Lucy Towers thumbnail

A broad coalition of landowners, state agencies and organisations have come together and is strongly motivated to enhance fisheries and improve Maine's network of forest roads.

At its core, the Fisheries Improvement Network (FIN) is about information sharing. FIN's latest collaborative effort is the production of a 10-minute video to bring FIN's message about the need for improved fish passage and upgraded stream crossings to a wider audience.

Helping with the video were FIN members from Maine's Sustainable Forestry Initiative Implementation Committee, (known as SIC), U.S. Fish and Wildlife Service, Maine Forest Service, Plum Creek Timber, the Nature Conservancy, Wagner Forest Management and others.
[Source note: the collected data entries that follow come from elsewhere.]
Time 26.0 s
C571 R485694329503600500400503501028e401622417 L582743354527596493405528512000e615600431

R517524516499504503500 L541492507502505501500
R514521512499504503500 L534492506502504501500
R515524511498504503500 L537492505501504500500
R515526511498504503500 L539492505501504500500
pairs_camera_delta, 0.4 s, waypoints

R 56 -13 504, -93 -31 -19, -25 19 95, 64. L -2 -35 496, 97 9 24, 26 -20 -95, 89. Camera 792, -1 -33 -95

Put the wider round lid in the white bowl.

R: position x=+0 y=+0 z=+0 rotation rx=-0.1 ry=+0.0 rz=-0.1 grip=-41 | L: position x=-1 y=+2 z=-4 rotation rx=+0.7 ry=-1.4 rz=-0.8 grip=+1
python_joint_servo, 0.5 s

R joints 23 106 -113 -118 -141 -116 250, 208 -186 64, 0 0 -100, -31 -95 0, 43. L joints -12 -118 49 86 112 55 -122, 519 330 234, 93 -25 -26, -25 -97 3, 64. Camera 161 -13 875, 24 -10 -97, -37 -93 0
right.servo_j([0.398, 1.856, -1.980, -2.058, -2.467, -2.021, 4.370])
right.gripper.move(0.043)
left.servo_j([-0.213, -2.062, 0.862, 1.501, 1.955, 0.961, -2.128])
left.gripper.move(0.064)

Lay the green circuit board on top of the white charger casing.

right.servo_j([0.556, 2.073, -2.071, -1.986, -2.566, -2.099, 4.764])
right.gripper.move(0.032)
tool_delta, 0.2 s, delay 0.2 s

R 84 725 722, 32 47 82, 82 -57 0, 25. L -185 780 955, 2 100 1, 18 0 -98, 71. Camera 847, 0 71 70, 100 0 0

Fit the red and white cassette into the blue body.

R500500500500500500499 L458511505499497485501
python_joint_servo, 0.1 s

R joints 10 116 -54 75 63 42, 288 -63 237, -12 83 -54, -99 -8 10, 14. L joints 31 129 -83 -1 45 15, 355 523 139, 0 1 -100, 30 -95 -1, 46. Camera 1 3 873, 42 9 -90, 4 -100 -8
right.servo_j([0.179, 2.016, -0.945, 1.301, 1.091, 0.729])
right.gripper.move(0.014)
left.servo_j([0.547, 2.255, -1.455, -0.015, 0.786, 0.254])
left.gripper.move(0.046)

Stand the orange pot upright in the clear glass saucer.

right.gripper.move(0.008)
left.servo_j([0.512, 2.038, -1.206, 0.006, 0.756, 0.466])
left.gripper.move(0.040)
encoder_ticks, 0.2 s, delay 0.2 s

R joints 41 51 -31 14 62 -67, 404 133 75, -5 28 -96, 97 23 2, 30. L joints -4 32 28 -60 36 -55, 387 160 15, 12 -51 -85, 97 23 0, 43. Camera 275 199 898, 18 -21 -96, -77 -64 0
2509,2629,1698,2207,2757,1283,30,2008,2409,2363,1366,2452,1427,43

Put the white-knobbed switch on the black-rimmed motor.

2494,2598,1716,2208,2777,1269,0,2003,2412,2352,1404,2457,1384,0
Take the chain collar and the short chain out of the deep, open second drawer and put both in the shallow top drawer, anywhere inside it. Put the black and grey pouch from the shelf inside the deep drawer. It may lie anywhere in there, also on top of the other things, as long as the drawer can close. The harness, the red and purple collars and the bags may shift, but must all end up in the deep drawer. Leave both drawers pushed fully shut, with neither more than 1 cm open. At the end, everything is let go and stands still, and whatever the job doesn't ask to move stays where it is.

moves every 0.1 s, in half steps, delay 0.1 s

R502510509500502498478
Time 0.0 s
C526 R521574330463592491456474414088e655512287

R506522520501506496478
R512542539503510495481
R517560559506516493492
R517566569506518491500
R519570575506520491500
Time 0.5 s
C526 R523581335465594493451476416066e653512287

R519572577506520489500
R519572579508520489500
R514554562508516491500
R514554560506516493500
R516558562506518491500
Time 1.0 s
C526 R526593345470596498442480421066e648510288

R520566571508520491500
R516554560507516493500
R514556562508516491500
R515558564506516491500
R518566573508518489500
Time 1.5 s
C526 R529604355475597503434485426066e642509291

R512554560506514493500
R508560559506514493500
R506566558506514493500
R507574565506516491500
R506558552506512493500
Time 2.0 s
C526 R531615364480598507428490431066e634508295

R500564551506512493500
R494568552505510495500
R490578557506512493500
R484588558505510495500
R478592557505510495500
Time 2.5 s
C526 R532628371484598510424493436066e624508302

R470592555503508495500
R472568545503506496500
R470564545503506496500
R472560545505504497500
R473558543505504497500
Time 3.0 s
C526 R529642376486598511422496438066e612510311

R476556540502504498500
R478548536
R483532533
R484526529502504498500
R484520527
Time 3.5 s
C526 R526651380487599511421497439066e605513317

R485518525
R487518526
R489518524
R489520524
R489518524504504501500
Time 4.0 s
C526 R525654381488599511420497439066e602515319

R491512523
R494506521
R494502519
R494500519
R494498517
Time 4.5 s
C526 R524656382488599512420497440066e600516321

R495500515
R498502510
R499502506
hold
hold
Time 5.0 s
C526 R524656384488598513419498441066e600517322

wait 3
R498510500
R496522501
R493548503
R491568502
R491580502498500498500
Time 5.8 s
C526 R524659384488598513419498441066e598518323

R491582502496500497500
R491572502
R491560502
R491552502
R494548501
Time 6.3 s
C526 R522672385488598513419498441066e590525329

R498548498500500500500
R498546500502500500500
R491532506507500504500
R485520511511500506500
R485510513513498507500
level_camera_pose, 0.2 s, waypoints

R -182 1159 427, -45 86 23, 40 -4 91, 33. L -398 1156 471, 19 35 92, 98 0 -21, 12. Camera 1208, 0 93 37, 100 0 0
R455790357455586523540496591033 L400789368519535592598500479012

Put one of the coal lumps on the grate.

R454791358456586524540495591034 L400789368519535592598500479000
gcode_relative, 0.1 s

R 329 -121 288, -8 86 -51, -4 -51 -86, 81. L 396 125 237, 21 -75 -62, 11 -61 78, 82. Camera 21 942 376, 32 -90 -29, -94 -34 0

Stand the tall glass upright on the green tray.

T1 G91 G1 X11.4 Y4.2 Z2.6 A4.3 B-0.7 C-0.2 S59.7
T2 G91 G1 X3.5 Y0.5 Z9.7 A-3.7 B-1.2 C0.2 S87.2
The idea for FIN began with the SIC. With more than 30 organizations – governmental and nongovernmental – working on fish passage issues in Maine, the SIC saw a need for landowners to be informed in an organized way about the many initiatives related that are underway in Maine, particularly involving stream crossings and connectivity.

This topic is very relevant to landowners since most of the best inland fisheries habitat in the state intersects with Maine's working forest.

At the first FIN meeting in 2012, landowners presented a framework detailing how they would like to work to improve fish passage and stream connectivity at stream crossings. Essential to this framework was the desire to keep the process voluntary, allow landowners to proceed at their own pace and to provide landowners with information from the agencies to help allocate resources to areas where they would have the greatest habitat value.

The meetings are opportunities for landowners and managers to find out what is happening in the fisheries habitat arena and to share their own innovations and activities related to habitat improvement. Topics discussed at previous meetings have included:

  • How landowners can access habitat data to make better decisions about crossing upgrade
  • Stream barrier inventories
  • Innovations in stream crossing design
  • The Atlantic salmon recovery plan
  • Funding, technical assistance and training opportunities open to landowners.